At the start of a final media blitz heading into Election Day, Colorado Sen. Mark Udall’s campaign is going up with a new ad attacking his Republican challenger, Rep. Cory Gardner, over the issue that has been the centerpiece of Udall’s campaign: women’s health.
Udall’s campaign is also rolling out a new ad that touts his criticism of the National Security Agency’s domestic spying programs. Both ads are six-figure statewide buys and part of the campaign’s plan to flood the Colorado airwaves before the election, with the race, crucial to control of the Senate, looking like it will be one of the tightest in the country.
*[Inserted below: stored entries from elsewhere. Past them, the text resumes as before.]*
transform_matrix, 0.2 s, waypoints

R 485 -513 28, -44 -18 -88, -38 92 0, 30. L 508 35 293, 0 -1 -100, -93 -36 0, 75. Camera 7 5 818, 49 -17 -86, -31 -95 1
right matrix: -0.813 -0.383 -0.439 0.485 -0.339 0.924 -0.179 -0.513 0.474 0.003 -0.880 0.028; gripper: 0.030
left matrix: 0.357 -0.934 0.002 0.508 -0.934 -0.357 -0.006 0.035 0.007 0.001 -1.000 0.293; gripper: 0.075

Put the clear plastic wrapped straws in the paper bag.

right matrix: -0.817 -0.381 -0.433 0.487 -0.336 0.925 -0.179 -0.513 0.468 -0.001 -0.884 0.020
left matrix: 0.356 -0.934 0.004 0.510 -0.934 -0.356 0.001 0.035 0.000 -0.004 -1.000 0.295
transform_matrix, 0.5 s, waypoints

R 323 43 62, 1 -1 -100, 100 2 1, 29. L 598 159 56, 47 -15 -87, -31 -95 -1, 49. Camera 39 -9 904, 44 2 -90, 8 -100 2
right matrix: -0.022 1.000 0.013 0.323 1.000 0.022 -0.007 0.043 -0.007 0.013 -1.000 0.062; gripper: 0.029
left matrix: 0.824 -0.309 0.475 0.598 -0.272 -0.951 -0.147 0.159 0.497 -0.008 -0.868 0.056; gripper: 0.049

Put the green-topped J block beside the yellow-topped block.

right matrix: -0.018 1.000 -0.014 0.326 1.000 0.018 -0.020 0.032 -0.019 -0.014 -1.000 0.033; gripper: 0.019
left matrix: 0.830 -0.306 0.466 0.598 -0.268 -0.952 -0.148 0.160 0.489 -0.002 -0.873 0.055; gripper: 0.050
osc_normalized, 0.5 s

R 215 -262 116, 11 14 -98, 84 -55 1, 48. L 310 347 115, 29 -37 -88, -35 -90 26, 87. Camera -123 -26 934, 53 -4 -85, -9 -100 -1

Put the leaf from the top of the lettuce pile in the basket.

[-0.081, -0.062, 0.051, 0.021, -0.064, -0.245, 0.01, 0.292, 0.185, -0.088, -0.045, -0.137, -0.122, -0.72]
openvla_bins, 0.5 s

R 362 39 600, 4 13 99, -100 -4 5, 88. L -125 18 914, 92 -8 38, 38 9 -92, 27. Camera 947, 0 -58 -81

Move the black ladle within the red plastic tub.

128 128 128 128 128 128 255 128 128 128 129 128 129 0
The women’s health ad continues to go after Gardner’s past anti-abortion stances, a mainstay of Udall’s campaign, though one that has been derided by some local observers like the Denver Post’s editorial board.
“Politicians like Congressman Gardner shouldn’t be getting between me and my patients. Congressman Gardner’s history of promoting harsh anti-abortion laws is troubling to doctors like me,” Lisa Goldthwait, a local OB/GYN, says in the ad. “Take it from doctors like me, Cory Gardner is wrong for Colorado.”
“Mass collection of our phone and internet records started under a Republican President, continued under a Democratic one,” Udall says to open the NSA ad. “I won’t tolerate it.”
According to TPM’s PollTracker average, Gardner currently leads Udall, 44.4 percent to 39.2 percent.